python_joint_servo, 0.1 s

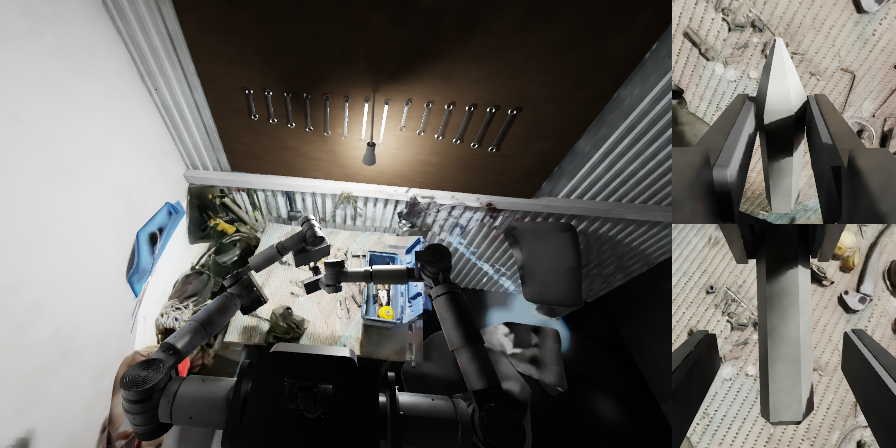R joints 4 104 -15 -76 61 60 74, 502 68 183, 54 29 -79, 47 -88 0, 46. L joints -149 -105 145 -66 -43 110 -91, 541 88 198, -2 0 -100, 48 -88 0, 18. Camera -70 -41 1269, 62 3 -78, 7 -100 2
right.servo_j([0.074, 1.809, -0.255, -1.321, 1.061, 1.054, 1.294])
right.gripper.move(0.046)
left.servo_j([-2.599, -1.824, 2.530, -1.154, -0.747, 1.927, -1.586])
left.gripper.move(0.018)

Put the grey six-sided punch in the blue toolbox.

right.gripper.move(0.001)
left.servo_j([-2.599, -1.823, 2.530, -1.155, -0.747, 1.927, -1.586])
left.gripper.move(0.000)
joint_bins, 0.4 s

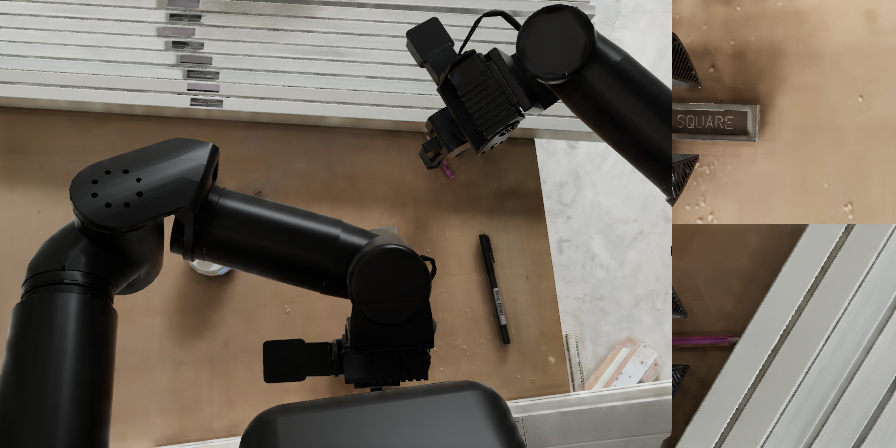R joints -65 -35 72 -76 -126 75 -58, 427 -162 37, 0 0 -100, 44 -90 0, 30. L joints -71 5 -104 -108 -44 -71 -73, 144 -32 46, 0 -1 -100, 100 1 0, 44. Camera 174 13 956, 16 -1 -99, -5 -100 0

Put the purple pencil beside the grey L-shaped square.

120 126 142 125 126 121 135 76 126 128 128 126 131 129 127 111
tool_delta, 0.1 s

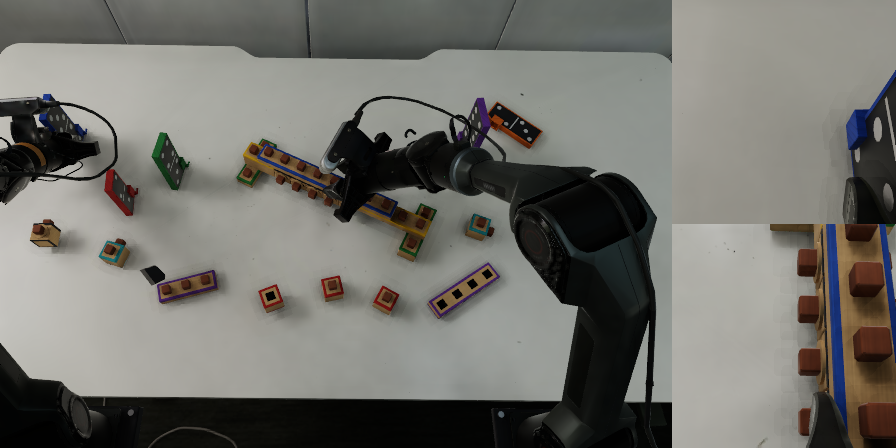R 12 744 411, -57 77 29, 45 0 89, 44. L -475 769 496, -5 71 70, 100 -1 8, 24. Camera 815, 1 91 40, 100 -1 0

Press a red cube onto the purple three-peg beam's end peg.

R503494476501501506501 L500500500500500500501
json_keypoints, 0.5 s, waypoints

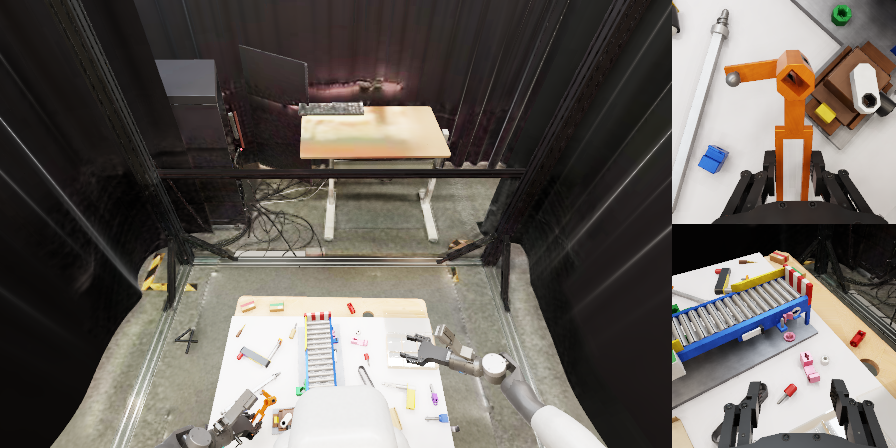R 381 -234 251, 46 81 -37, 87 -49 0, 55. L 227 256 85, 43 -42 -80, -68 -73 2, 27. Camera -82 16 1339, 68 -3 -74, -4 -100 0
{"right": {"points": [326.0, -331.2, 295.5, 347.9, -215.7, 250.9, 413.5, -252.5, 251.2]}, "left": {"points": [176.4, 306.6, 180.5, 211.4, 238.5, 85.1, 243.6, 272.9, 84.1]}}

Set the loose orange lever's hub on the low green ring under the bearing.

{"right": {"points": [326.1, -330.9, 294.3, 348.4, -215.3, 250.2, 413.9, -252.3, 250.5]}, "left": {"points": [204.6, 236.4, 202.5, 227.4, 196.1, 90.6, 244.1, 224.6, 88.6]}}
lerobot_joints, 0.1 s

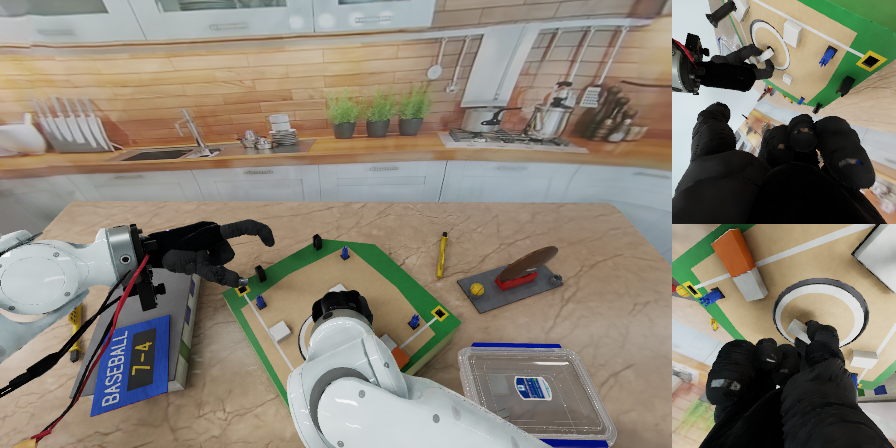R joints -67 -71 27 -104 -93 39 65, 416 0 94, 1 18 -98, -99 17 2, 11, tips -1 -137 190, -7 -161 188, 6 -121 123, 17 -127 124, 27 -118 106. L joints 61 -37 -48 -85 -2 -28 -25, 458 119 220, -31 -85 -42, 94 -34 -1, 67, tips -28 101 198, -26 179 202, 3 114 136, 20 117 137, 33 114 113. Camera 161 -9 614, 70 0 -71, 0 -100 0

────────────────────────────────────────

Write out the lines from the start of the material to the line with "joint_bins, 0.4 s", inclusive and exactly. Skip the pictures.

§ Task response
python_joint_servo, 0.1 s

R joints 4 104 -15 -76 61 60 74, 502 68 183, 54 29 -79, 47 -88 0, 46. L joints -149 -105 145 -66 -43 110 -91, 541 88 198, -2 0 -100, 48 -88 0, 18. Camera -70 -41 1269, 62 3 -78, 7 -100 2
right.servo_j([0.074, 1.809, -0.255, -1.321, 1.061, 1.054, 1.294])
right.gripper.move(0.046)
left.servo_j([-2.599, -1.824, 2.530, -1.154, -0.747, 1.927, -1.586])
left.gripper.move(0.018)

Put the grey six-sided punch in the blue toolbox.

right.gripper.move(0.001)
left.servo_j([-2.599, -1.823, 2.530, -1.155, -0.747, 1.927, -1.586])
left.gripper.move(0.000)
joint_bins, 0.4 s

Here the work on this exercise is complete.